The Safelite AutoGlass site “had become a little dated — and that’s probably an understatement,” says Denise Klapper, the company’s director of marketing. Originally built in 1998, little had been done to update Safelite’s site for several years.
In 2004, Safelite worked with Resource Interactive to completely redesign its site. The company conducted consumer usability tests “to make sure that what we were building was functional for consumers,” Klapper says. Additionally, Safelite hoped to increase its all-important search engine visibility.
Due to the revamp, the site now plays an increased role in Safelite’s business: customers visit the site to get a price quote on replacing their auto glass; if they agree to the price, they can use the site to schedule glass replacement.
“Before we launched the new site last year, we were getting maybe a 100 customer contacts a week off the Web,” Klapper says. “Today we’re getting probably 3,000.”
The Big Overhaul
Step one in the redesign was simplifying the home page.
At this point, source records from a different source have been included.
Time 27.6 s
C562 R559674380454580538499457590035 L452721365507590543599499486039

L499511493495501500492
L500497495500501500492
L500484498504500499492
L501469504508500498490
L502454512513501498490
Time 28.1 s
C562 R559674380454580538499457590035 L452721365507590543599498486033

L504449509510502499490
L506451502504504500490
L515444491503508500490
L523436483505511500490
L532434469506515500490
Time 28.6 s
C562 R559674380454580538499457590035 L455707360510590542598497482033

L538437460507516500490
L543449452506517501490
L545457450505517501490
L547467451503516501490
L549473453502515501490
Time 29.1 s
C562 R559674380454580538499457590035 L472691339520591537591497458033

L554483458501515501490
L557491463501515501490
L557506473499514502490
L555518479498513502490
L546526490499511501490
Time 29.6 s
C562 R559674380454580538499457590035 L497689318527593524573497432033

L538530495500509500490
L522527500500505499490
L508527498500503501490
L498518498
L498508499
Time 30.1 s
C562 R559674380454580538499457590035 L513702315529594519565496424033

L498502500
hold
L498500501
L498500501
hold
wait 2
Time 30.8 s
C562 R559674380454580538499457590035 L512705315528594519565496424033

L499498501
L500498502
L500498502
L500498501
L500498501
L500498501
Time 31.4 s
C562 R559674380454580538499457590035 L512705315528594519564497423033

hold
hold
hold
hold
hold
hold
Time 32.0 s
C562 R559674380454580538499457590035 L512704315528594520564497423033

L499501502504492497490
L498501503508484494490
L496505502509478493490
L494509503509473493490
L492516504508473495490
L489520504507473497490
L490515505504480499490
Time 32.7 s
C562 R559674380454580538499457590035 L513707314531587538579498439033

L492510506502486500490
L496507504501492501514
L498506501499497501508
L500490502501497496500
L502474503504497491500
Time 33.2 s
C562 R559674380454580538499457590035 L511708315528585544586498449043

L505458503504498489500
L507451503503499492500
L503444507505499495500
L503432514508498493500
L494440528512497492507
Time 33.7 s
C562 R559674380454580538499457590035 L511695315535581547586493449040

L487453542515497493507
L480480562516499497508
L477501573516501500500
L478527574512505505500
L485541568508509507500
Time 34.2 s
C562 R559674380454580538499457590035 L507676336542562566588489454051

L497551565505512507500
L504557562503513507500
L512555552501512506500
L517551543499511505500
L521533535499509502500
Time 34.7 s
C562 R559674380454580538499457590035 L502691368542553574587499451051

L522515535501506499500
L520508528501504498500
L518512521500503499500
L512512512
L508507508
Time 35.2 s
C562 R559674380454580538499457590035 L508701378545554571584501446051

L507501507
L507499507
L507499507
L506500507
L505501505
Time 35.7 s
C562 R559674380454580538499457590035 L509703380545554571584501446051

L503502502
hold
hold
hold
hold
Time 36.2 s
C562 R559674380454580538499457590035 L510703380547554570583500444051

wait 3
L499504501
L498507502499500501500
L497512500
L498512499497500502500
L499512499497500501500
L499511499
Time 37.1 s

The old home page was filled with words; these were removed to create a very clean and immediate visual. The front page now presents a photo of a cracked windshield with the slogan “We can help.”
Safelite cut all lingo from the site in favor of plain language; the term “back glass,” was replaced with the more common term, “rear windshield.”
“We put ourselves in the consumer’s shoes and listened to the questions they were asking,” Klapper says. Safelite classified its customers into three different groups, based on how far along they were in the purchase process. These classifications were built into the navigation paths.
The navigation paths were created to “collect the minimum amount of information needed, but still help them through the process,” she says.
Safelite put the phone number — prominently displayed — on every page. “Something that’s most disturbing to a lot of consumers is going to a site and not finding a phone number anywhere,” Klapper notes.
A New Investment
The redesign was done with an eye toward maximizing the site’s organic (unpaid) search engine results. To do so, Safelite researched the auto glass industry’s search terms.
“We tried to achieve a balance between building the site for search engines and for consumers,” Klapper says. To find this balance, the site focused on incorporating only the most popular search terms into its site’s text, meta-tags and meta-descriptions. “We couldn’t have 500 words of text that would be good for search engines but not for consumers.”
Prior to the overhaul, Safelite had never spent money on pay-per-click advertising. However, “When we launched the new site, we launched an entire online marketing campaign with that,” says Klapper.
To launch its paid search campaign, Safelite began with about 50 terms. But as its search buy paid off, it soon began buying far more terms. Safelite has seen the most traffic growth using region-specific search terms, which combine a city name with an auto glass term. “It’s people not just typing in ‘auto glass’ but typing in ‘auto glass Phoenix,'” Klapper says.
|Years after first launching its Web site, Safelite Auto Glass revamped its site last year with consumer’s needs in mind.|
Although most of the search term buys have been with Google and Yahoo (Google is slightly pricier, Klapper notes), Safelite also uses the Internet Yellow Pages. “I think there are a lot more local searches on Internet Yellow Pages,” she says, however, “I think the cost per unit sold is a little bit higher than in traditional search.”
The company’s search engine budget is substantial. “We’re spending more than we thought we were going to spend,” Klapper notes. “But it’s been a good return on our investment.”